The effects of wing flexibility on the generation of aerodynamic forces by a hawkmoth wing model executing hovering hawkmoth flapping motion and a simple harmonic motion have been investigated. Hawkmoth motion was conducted at Re = 7,254 and reduced frequency of 0.26, while simple harmonic flapping motion at Re = 7,800 and 11,700, and reduced frequency of 0.25. The measured forces and the associated vortex structures for a rigid wing are used as the benchmark case for the flexible wings. Flow visualization results of the rigid wing show that a vortex loop is generated during each stroke of flapping motion, regardless of whether it is the hawkmoth motion or a simple harmonic motion. However, the strength of the vortex loop is kinematics dependent, which in turn affects force generation. On the other hand, the remnant of the vortices generated in previous strokes does not have significant influence on the force generation. Our results further show that, provided wing stiffness constant does not fall below some “critical” value, flexible wing can generate lift and drag coefficients of comparable values to those of a rigid wing executing hawkmoth flapping motion, but slightly less than the rigid wing when undergoing simple harmonic motion. Below the “critical” stiffness constant, there is a drastic drop in the lift and drag coefficients as the wing becomes more susceptible to severe bending during flapping. This finding suggests that while flexible wing may have a practical advantage of being light weight (particularly in MAV application), too flexible a wing can cause deterioration in the aerodynamic performance. For the flow parameters considered here, our study also shows that Reynolds number (7,800 ≤ Re ≤ 11,700) does not have significant influence on the force generation. Whilst the lift and drag coefficients computed by Aono and Liu (2008) for a hawkmoth wing undergoing hawkmoth flapping motion are broadly in agreement with our experimental results in terms of their overall trend, there are some noticeable differences in the details. The reason for the discrepancy remains unclear.
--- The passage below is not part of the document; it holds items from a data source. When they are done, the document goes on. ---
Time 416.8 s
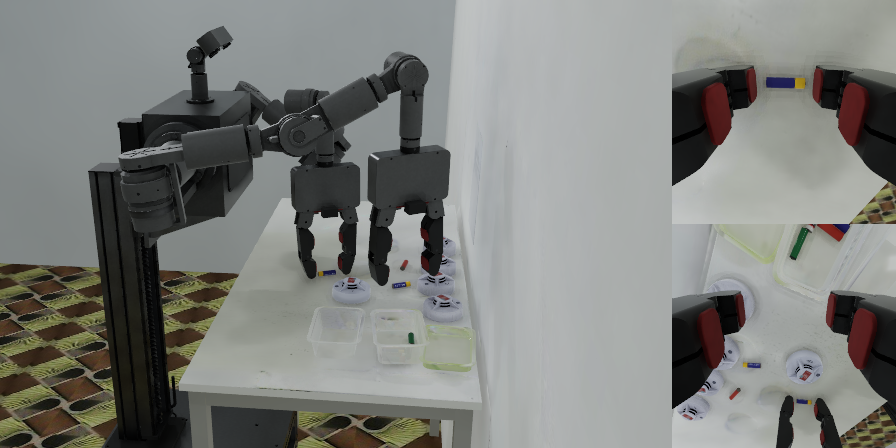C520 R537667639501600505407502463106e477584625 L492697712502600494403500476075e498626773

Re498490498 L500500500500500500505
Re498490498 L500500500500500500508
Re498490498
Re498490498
In closing, we reiterate that although hawkmoth wing model and flapping motion are used in the present study, they are not mimicking a real hawkmoth insect because the structural properties of the real wing are significantly more complex to model experimentally. The hawkmoth wing and kinematics are used only as a mean to an end, and at the same time to provide benchmark experimental database for numerical validation.